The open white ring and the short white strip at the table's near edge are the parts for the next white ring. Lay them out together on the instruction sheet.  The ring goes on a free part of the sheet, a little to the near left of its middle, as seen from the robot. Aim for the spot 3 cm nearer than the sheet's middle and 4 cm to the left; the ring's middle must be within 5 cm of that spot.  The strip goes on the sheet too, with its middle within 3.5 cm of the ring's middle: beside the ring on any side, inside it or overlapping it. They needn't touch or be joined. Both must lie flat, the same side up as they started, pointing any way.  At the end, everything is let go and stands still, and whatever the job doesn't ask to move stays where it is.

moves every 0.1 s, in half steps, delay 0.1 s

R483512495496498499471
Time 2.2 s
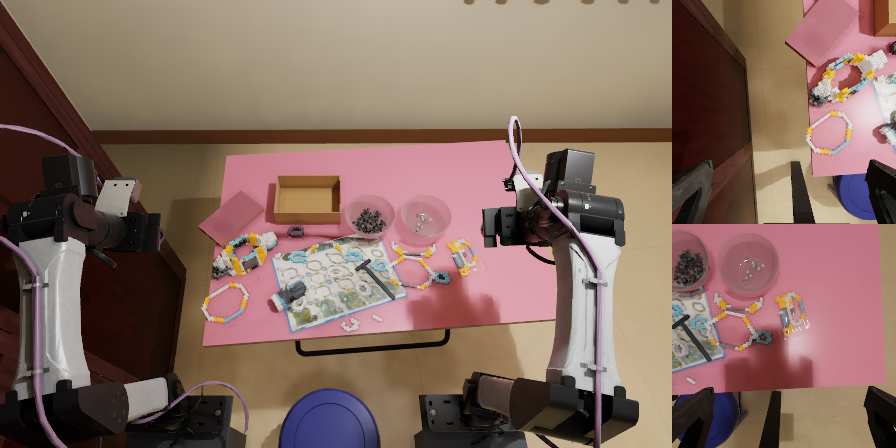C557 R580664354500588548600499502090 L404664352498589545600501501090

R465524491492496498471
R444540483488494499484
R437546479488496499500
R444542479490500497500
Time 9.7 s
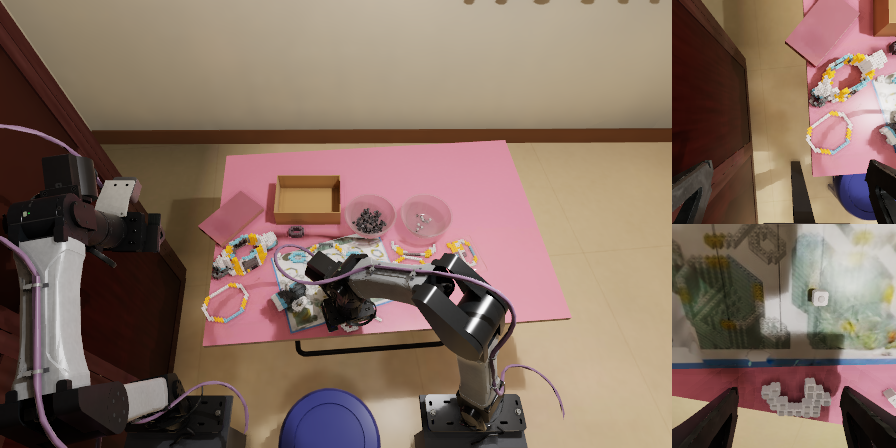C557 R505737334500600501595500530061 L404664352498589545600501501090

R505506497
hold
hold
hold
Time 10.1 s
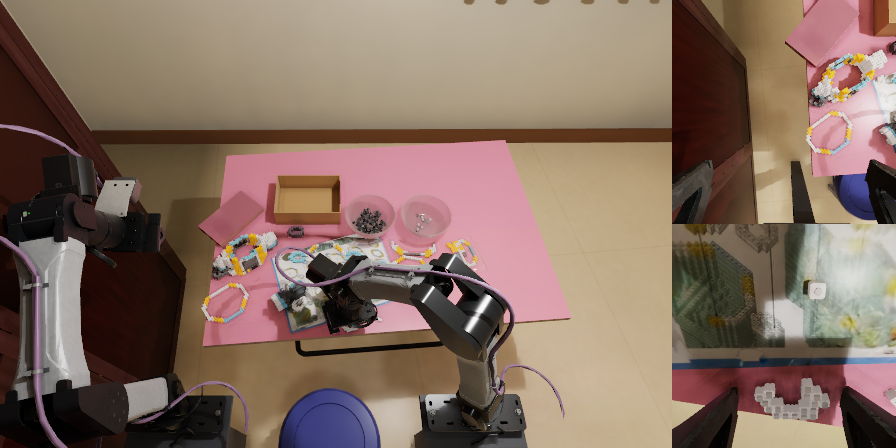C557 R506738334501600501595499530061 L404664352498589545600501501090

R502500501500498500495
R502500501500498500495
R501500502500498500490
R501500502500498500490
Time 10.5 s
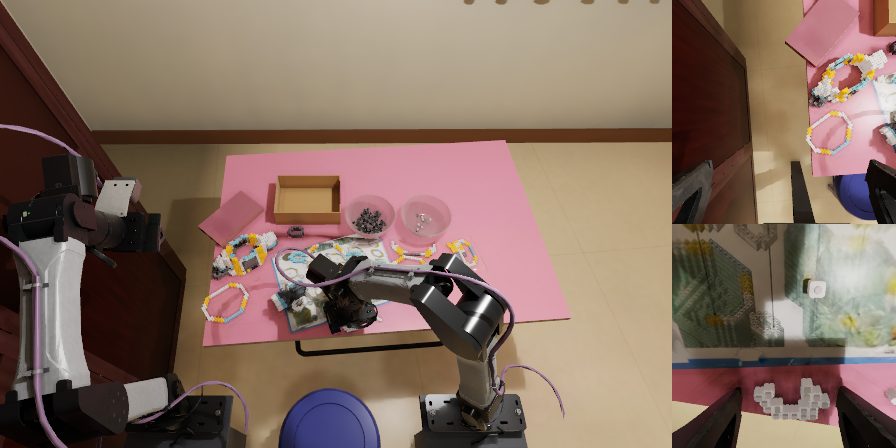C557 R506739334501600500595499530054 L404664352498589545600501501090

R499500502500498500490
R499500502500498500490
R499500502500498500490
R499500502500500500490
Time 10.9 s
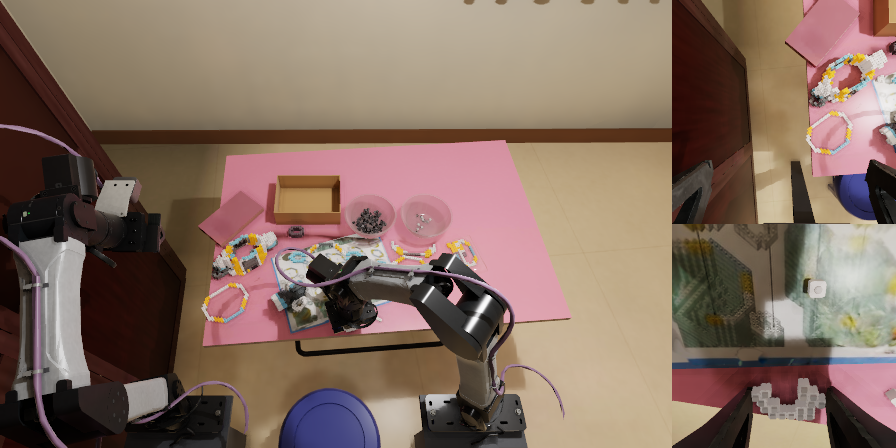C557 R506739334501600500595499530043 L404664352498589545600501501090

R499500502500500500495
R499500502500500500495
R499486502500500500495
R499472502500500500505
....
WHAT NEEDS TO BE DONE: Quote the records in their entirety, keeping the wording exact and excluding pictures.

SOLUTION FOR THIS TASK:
The open white ring and the short white strip at the table's near edge are the parts for the next white ring. Lay them out together on the instruction sheet.  The ring goes on a free part of the sheet, a little to the near left of its middle, as seen from the robot. Aim for the spot 3 cm nearer than the sheet's middle and 4 cm to the left; the ring's middle must be within 5 cm of that spot.  The strip goes on the sheet too, with its middle within 3.5 cm of the ring's middle: beside the ring on any side, inside it or overlapping it. They needn't touch or be joined. Both must lie flat, the same side up as they started, pointing any way.  At the end, everything is let go and stands still, and whatever the job doesn't ask to move stays where it is.

moves every 0.1 s, in half steps, delay 0.1 s

R483512495496498499471
Time 2.2 s
C557 R580664354500588548600499502090 L404664352498589545600501501090

R465524491492496498471
R444540483488494499484
R437546479488496499500
R444542479490500497500
Time 9.7 s
C557 R505737334500600501595500530061 L404664352498589545600501501090

R505506497
hold
hold
hold
Time 10.1 s
C557 R506738334501600501595499530061 L404664352498589545600501501090

R502500501500498500495
R502500501500498500495
R501500502500498500490
R501500502500498500490
Time 10.5 s
C557 R506739334501600500595499530054 L404664352498589545600501501090

R499500502500498500490
R499500502500498500490
R499500502500498500490
R499500502500500500490
Time 10.9 s
C557 R506739334501600500595499530043 L404664352498589545600501501090

R499500502500500500495
R499500502500500500495
R499486502500500500495
R499472502500500500505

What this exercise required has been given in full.